Links 10: Editor's introduction

‘All that is solid melts into air’: The ‘Communist Manifesto’ and the Asian economic crisis

The 150th anniversary of the Communist Manifesto, falling this year, will doubtless call forth torrents of comment from the entire intellectual and political spectrum. This “dated over-reaction to capitalism’s phase of early industrialisation” will have its pointlessness proved for the millionth time. And this, no doubt, while special editions are already in preparation to meet the inexplicably persistent demand for the irrelevant treatise!
In this Links we print an extensive assessment of the ongoing timeliness of the Manifesto, an edited version of a presentation by the National Secretary of the Democratic Socialist Party of Australia, John Percy, to the DSP’s educational conference of the Manifesto, held in January.
Percy tests the Manifesto against the economic crisis in Asia, a theme also taken up by Chow Wei Cheng, whose analysis in particular aims to demystify those analyses which focus almost exclusively on the monetary and banking aspects of the almighty simultaneous crash of the economies of East Asia.
Following on the debate between Phil Hearse and Irwin Silber in the last Links (No. 9, November 1997–February 1998) over Silber’s book Socialism: What Went Wrong?, we reprint a selection from a monograph by Indian Marxist Randhir Singh called Crisis of Socialism: Notes in Defence of a Commitment. Singh’s particular theme is the genuinely popular and historically just nature of the October Revolution.
The unbridgeable antagonism between capitalism and the environment is the theme of an essay by Allen Myers, former editor of Australia’s Green Left Weekly. In particular Myers analyses the impossibility of market-based nostrums (green taxes and incentives) providing a solution to the accelerating crisis of the environment. For Myers, capitalism, as generalised commodity economy, simply precludes such a solution: “The environmentalists who put forward or support such schemes imagine that the problem is that our society puts too low a dollar value on the environment…but the real problem is that money is made the measure of non-economic phenomena, such as the environment…by further legitimating the primacy of profits, they actually worsen the environmental crisis.”
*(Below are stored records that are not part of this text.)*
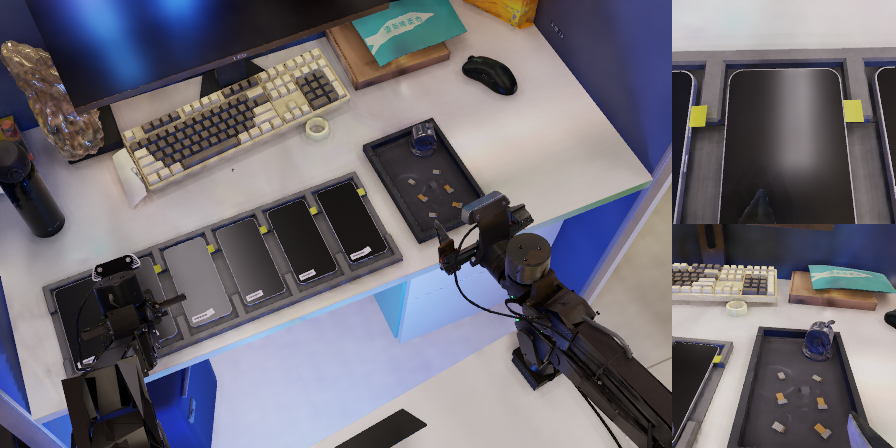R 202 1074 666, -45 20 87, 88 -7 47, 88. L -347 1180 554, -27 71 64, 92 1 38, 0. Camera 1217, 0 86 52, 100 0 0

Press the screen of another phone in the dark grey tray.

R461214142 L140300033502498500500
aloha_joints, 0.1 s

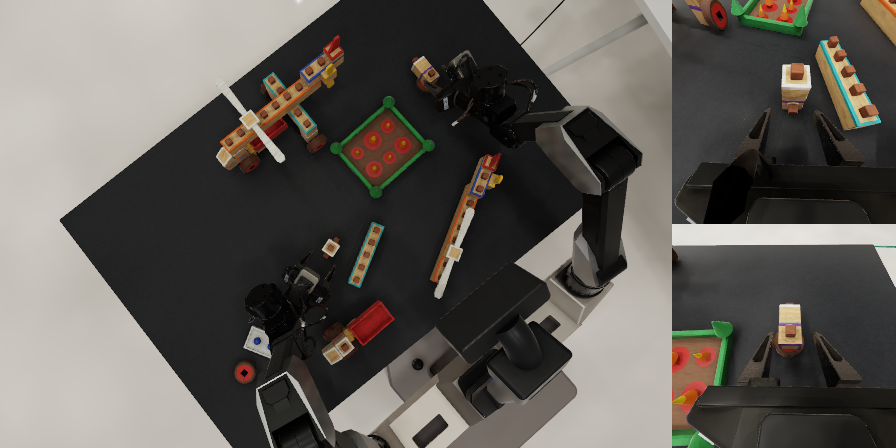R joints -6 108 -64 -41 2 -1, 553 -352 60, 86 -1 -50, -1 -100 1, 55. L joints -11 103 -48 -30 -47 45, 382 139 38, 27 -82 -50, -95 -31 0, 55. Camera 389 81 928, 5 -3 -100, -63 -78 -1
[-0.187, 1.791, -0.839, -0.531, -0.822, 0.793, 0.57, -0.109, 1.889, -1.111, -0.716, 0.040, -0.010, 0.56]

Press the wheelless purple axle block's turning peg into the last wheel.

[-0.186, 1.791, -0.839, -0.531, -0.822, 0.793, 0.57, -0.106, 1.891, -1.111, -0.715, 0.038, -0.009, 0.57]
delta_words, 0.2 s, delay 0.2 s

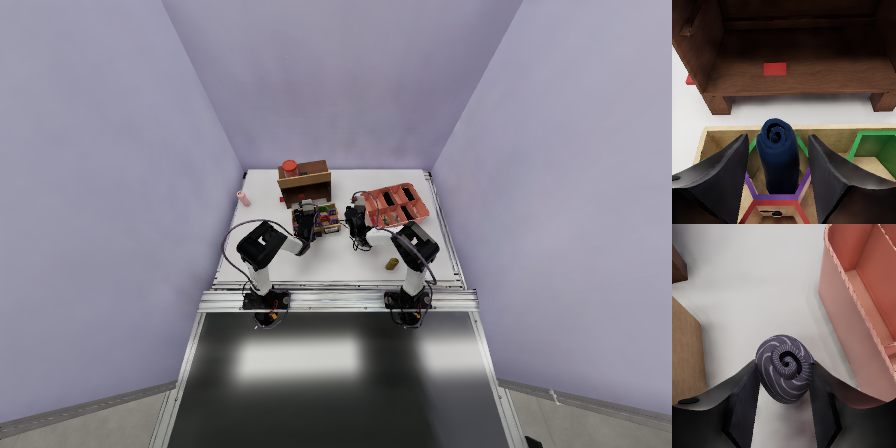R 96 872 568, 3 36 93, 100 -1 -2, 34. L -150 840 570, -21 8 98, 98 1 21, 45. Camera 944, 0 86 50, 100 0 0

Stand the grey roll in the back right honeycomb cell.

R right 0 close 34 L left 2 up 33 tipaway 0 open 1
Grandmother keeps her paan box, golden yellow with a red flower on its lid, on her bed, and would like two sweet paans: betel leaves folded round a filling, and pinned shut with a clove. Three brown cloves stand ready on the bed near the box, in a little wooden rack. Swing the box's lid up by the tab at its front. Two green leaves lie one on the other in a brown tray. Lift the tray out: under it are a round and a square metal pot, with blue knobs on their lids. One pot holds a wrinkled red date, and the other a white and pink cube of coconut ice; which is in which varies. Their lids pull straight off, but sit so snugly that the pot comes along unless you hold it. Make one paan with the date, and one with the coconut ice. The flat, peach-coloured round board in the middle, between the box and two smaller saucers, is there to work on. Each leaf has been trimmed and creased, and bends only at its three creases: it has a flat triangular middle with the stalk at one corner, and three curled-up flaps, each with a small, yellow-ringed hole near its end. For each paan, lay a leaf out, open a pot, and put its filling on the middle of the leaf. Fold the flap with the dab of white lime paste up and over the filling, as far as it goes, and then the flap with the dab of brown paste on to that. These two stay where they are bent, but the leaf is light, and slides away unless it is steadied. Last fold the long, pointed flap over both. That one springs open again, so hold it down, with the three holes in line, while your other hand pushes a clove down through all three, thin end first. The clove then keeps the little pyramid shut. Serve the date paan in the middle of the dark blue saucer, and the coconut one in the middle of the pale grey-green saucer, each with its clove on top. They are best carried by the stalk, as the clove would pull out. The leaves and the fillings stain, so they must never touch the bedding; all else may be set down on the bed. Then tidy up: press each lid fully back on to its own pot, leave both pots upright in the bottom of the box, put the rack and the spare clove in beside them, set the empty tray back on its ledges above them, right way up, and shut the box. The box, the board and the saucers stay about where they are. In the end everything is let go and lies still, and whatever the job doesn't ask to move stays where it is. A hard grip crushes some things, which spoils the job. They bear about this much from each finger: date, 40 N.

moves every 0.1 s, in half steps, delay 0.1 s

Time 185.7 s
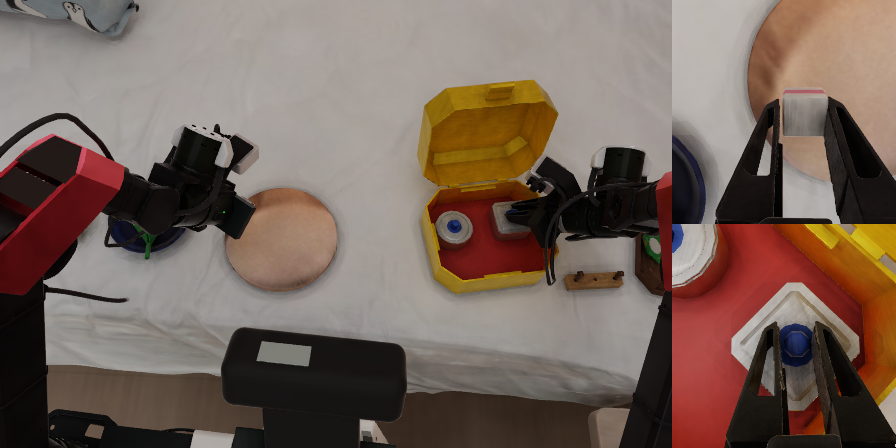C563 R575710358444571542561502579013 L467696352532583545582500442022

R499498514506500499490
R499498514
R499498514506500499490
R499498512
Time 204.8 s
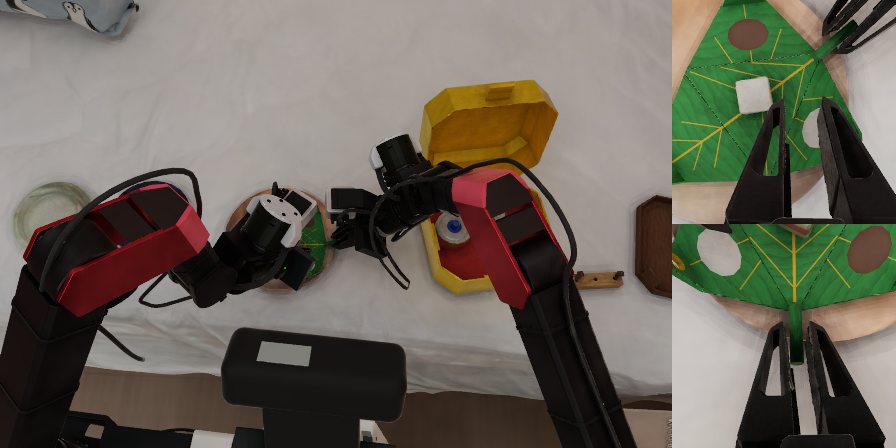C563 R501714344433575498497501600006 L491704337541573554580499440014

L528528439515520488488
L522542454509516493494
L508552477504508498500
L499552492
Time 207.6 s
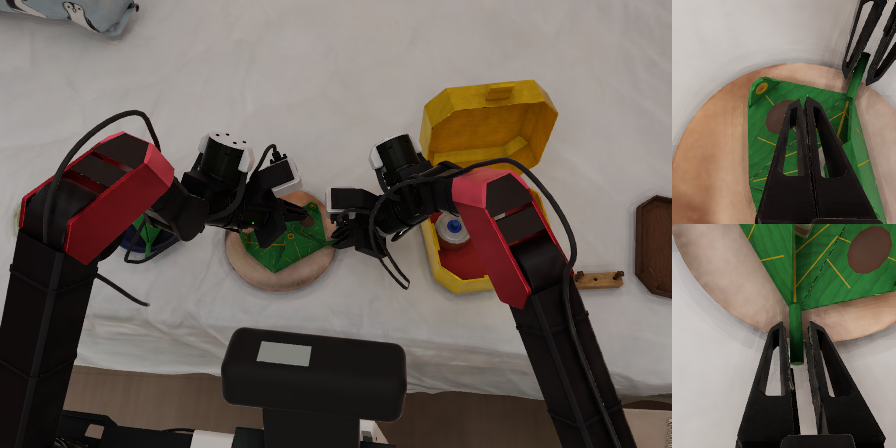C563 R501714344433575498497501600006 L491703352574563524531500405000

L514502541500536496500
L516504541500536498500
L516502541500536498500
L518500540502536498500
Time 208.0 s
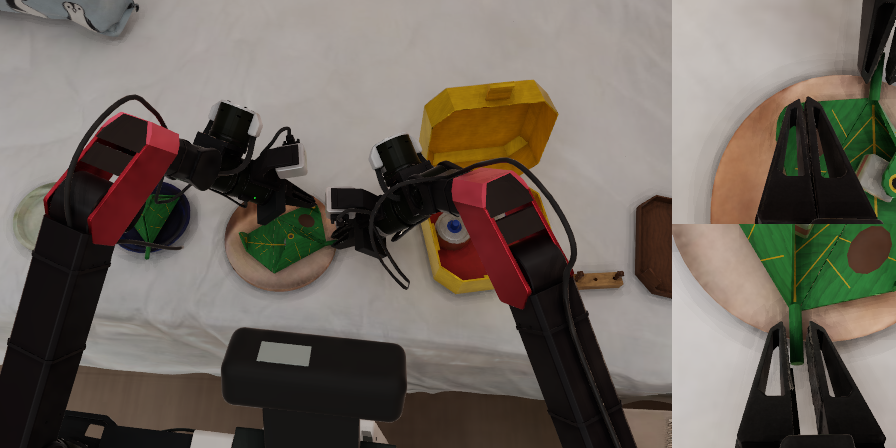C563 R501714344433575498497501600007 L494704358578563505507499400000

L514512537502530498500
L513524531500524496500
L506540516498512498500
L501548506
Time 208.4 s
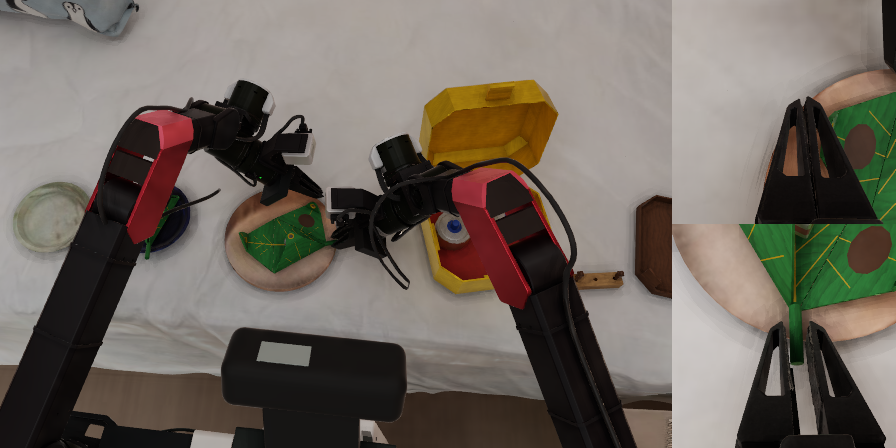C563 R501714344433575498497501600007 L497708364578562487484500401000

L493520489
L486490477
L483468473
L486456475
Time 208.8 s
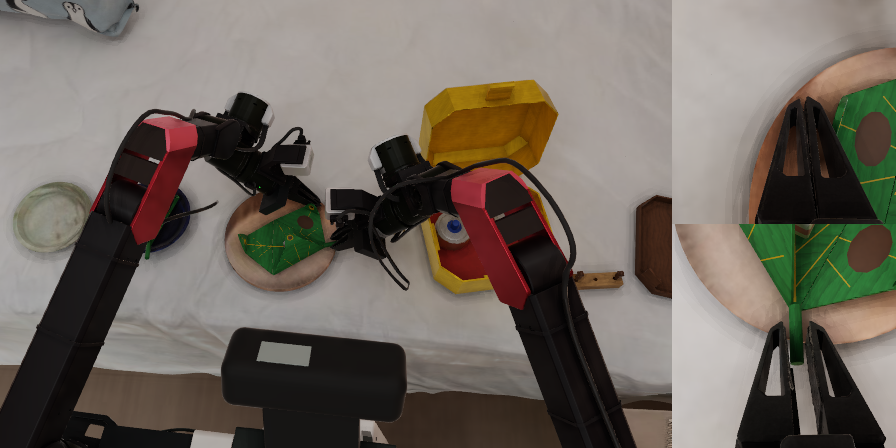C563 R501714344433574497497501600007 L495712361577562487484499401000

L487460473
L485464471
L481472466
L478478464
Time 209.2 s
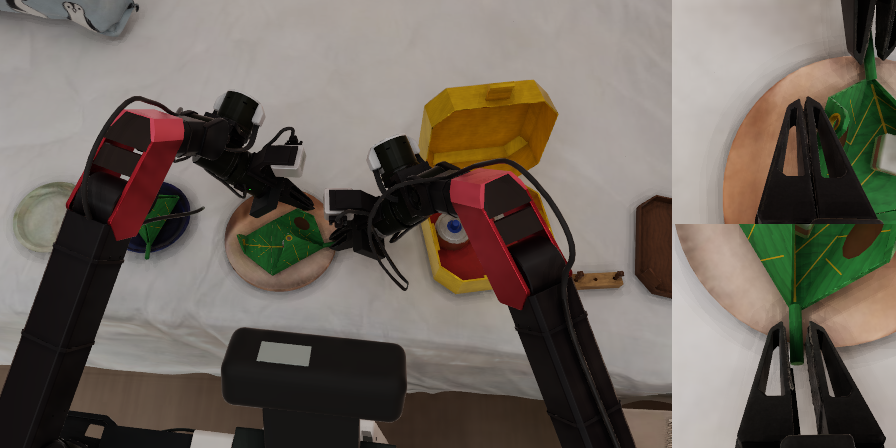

Our South African discussion continues with an interchange between the SACP’s Dale McKinley and Fourth Internationalist Carl Brecker over the dynamics of the South African revolution, focussing on what stance to take towards the post-apartheid Mandela government. In Latin America one of the most dynamic movements, the Rural Landless Workers’ campaign of land occupations, is analysed by James Petras.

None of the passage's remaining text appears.